Profile of Ronald McDonald, The Psychopath

My latest reading list epiphany is from Drutman and Cray's "The People's Business." Some related thoughts:

Corporations are being awarded more and more rights and privileges traditionally reserved for individual citizens. These privileges were originally established to protect you and I from the powerful. Everyone knows of someone whose house has been taken for "justifiable use" whether they wanted to sell it or not, but how inappropriate current corporate law is might be better highlighted by comparison to the psyche of one very scary type of individual: the psychopath.

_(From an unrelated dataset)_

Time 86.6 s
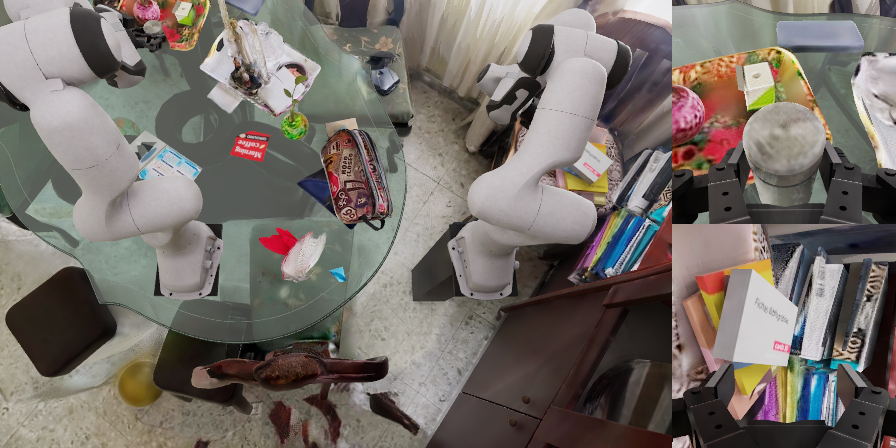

According to Dr. Robert Hare, a renown expert on psychopathy, a corporation fits the following checklist for an individual who is psychopathic:

1. Irresponsible: In an attempt to satisfy the corporate goal, everybody else is put at risk.
2. Manipulative: They try to manipulate everything, including public opinion.
3. Grandiose: Every company insists they are the best, number one, above their competitors.
4. Lack of Empathy and
5. Asocial Tendencies: Corporations' behavior indicates they don't identify with or care about their victims.
6. Refusal to accept responsibility for their actions: If caught breaking the law, they pay big fines and continue doing just what they did before.
7. Unable to feel remorse: Rarely does behavior change after settling a lawsuit due to wrongs perpetrated on innocents.
8. Superficial: The corporations' goal is to have an appealing public image but that often does not represent what the corporation and its operations are really like.

So what do we do with psychopaths in society, danger that they are? Apparently, we have decided to let them control everything, from our schoolyards to our politics to our homes.

But what should we do with psychopathic corporations? Get them into reform school, at the very least. And that does mean shutting down sales during the rehabilitation period - which most corporations refuse to do even while in court. The thought process behind that: Why lose profits during long-winded litigation, even if a company's means be ruled responsible for harming the public?